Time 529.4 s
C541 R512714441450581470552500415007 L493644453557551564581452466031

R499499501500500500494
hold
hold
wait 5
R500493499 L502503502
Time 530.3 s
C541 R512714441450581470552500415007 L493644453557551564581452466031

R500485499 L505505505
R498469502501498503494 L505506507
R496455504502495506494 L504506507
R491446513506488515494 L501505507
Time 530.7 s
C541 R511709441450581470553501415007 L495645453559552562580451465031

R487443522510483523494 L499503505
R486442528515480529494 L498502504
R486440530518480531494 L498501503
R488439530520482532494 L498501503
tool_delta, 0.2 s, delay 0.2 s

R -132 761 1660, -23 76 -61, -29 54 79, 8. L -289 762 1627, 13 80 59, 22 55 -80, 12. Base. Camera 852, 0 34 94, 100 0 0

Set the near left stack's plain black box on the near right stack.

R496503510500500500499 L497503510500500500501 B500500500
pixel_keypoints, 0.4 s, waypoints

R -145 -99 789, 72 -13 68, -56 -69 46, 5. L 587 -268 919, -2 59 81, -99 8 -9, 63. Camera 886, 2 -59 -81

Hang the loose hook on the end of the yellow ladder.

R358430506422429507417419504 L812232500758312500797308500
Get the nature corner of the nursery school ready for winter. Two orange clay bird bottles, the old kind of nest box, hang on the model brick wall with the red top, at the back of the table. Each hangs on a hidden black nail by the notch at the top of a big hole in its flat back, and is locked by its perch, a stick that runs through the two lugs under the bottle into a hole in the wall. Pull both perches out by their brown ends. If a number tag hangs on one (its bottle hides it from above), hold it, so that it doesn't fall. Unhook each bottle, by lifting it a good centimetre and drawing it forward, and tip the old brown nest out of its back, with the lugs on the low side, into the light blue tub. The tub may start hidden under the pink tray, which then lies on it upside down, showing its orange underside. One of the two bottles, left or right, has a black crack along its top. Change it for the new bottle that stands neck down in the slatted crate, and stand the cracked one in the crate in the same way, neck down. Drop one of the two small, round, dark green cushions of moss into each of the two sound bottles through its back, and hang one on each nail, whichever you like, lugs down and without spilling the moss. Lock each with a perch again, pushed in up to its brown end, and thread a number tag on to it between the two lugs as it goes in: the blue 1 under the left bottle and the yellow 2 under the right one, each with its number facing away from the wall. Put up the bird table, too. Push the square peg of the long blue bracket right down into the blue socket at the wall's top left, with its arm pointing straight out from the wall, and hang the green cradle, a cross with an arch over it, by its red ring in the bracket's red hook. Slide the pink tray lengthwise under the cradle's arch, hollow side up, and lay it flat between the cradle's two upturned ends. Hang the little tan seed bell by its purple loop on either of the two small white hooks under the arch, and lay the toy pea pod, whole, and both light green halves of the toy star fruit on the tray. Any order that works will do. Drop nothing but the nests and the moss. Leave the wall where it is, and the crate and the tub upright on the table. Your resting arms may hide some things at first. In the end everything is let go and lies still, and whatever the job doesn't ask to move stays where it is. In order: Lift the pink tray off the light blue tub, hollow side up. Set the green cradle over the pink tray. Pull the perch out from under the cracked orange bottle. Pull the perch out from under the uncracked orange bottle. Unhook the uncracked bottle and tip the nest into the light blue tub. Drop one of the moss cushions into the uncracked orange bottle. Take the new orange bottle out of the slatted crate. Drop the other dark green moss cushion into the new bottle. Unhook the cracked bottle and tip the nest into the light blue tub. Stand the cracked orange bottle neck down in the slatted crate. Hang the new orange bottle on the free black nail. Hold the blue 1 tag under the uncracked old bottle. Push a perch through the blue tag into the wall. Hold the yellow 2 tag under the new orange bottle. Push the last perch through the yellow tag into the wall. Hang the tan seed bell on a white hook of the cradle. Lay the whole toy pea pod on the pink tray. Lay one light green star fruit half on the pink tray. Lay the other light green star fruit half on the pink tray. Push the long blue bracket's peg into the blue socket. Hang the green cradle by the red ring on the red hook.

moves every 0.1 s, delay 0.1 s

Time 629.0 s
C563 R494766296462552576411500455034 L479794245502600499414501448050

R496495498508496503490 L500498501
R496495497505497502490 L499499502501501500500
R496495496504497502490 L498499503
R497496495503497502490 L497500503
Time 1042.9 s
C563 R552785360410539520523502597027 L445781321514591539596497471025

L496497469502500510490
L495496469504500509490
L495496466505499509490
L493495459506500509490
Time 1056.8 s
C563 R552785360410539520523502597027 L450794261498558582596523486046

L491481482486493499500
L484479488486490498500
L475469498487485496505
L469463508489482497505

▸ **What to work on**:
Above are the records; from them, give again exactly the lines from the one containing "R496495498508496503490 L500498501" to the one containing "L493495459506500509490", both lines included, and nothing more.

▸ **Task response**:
R496495498508496503490 L500498501
R496495497505497502490 L499499502501501500500
R496495496504497502490 L498499503
R497496495503497502490 L497500503
Time 1042.9 s
C563 R552785360410539520523502597027 L445781321514591539596497471025

L496497469502500510490
L495496469504500509490
L495496466505499509490
L493495459506500509490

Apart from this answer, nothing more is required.